Capone | Josh Trank | May 12, 2020

With Capone, director Josh Trank tries to reclaim some of that goodwill he acquired with the 2012 surprise hit Chronicle. The debut feature put him on the map and we all thought that he would finally be the one to give us a Fantastic Four movie worth remembering.

As we now know, that was not the case. But there were many claims that it was the 20th Century Fox’s interference that was responsible for Fantastic Four’s catastrophic result and surely Trank hoped that Capone would be his way to prove that he is the real deal and that Chronicle was not a one-off fluke.

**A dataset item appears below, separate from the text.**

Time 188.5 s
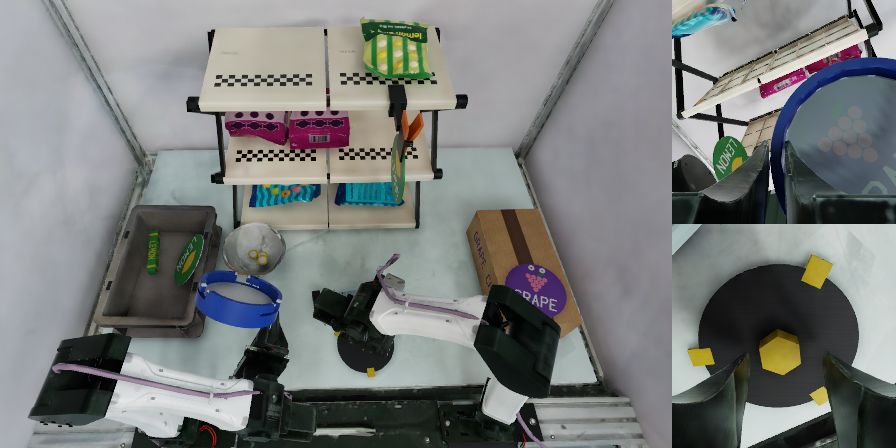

Considering that he got Tom Hardy to star as Al Capone, the road to comeback seemed to be a real possibility.

Which makes it sad to report that Capone is another disappointing effort from Trank that features the worst performance of Hardy’s career – and this is considering that we have seen Venom.

Written and edited by Trank, Capone is a big bag of nothing. This isn’t your standard biopic about the notorious life of crime and the tragic fall. Instead, it focuses on the last bit of pitiful existence in Capone’s life at the age of 47-years-old. He’s released from prison in his Florida estate where he suffers from dementia and other disturbing results of syphilis.

Trank and Hardy put it all on display. You see this hobbled beaten-down version of Capone shit himself, drool and just live out his remaining days in a painful and disturbing fashion. There isn’t so much a plot here as we just get to watch this man suffer as his mind slowly deteriorates around him.

You can see what they are going for with the use of dream sequences (more like nightmares) but they rely on this technique too much to the point where they are leaning on it for the lack of a more compelling story. He suffers, his family suffers and the FBI is trying to figure out if he really has $10 million hidden somewhere. That’s it, that’s the meat of the story.

Capone moves along at a languid pace that intends to make the audience embody what this all must feel like from his perspective. The issue is, Capone is hardly a sympathetic character and you don’t feel any emotional connection with him as a result. This, along with a cartoonish performance from Hardy and a dry conflict-free script, adds up to a viewing experience that is anything but compelling.

Sadly, a rather solid ensemble cast is wasted here. Linda Cardellini isn’t given any meat to chew on as his suffering wife, Mae. There’s supporting work from the likes of Matt Dillon, Noel Fisher, Jack Lowden, and Kyle MacLachlan and they all do fine work but none are given anything memorable to stand out. The star of the film may be the score from rapper El-P (of Run The Jewels) who gives it all a sinister flourish that may be the only aspect of it worth revisiting (strictly in a separate audio form).

I felt absolutely nothing watching Capone, a numb viewing experience that left me frustrated for everyone involved. A wild and colorful personality like Al Capone deserved a much more compelling story that gripped us, rather than sticking one foot directly into the grave.